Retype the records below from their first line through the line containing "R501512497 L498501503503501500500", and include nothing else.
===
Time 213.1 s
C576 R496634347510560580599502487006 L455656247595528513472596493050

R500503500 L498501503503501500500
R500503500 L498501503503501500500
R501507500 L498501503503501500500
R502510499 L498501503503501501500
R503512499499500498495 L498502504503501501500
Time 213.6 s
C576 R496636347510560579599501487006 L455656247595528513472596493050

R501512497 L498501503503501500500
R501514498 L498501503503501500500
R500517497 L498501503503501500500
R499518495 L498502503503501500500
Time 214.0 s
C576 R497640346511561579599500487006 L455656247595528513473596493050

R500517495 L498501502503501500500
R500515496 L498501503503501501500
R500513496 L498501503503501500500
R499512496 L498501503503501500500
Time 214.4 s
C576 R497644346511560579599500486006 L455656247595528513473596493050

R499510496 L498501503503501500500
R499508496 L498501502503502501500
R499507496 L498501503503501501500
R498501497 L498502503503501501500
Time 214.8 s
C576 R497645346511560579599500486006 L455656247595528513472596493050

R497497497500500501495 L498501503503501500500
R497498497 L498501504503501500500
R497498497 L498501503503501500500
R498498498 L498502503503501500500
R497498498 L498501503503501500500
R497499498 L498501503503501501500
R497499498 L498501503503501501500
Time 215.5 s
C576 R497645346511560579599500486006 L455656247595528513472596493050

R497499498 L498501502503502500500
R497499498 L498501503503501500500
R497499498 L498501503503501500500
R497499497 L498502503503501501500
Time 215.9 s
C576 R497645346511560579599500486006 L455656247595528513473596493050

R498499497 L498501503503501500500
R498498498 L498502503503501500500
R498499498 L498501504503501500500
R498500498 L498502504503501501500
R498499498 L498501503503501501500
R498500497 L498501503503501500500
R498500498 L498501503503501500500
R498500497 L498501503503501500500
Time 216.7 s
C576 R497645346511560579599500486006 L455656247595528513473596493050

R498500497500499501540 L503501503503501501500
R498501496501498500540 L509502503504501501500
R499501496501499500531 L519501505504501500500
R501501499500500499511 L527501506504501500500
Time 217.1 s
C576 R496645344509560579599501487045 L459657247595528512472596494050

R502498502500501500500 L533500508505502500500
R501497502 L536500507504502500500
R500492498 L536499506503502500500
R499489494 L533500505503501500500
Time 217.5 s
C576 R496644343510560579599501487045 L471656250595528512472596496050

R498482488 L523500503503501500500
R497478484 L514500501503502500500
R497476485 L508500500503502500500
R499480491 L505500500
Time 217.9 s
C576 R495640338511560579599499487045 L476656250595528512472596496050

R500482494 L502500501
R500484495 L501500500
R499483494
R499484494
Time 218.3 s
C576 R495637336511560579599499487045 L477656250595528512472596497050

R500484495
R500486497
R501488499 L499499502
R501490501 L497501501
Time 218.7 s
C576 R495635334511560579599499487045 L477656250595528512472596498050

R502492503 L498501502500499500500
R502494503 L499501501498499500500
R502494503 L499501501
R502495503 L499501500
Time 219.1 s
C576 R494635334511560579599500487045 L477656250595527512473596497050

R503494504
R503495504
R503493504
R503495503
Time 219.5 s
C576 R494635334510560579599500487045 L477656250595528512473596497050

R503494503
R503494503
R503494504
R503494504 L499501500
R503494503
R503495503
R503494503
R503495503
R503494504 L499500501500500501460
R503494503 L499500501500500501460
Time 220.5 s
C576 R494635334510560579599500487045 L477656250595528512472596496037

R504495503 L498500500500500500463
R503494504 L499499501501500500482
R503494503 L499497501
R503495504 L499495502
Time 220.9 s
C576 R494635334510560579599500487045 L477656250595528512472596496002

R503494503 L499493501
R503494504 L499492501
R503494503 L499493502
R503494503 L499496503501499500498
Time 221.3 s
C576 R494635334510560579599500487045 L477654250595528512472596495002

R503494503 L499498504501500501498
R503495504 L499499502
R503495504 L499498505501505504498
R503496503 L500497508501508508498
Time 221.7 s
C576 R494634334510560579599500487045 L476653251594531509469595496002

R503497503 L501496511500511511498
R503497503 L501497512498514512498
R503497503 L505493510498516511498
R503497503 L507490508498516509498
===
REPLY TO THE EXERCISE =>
Time 213.1 s
C576 R496634347510560580599502487006 L455656247595528513472596493050

R500503500 L498501503503501500500
R500503500 L498501503503501500500
R501507500 L498501503503501500500
R502510499 L498501503503501501500
R503512499499500498495 L498502504503501501500
Time 213.6 s
C576 R496636347510560579599501487006 L455656247595528513472596493050

R501512497 L498501503503501500500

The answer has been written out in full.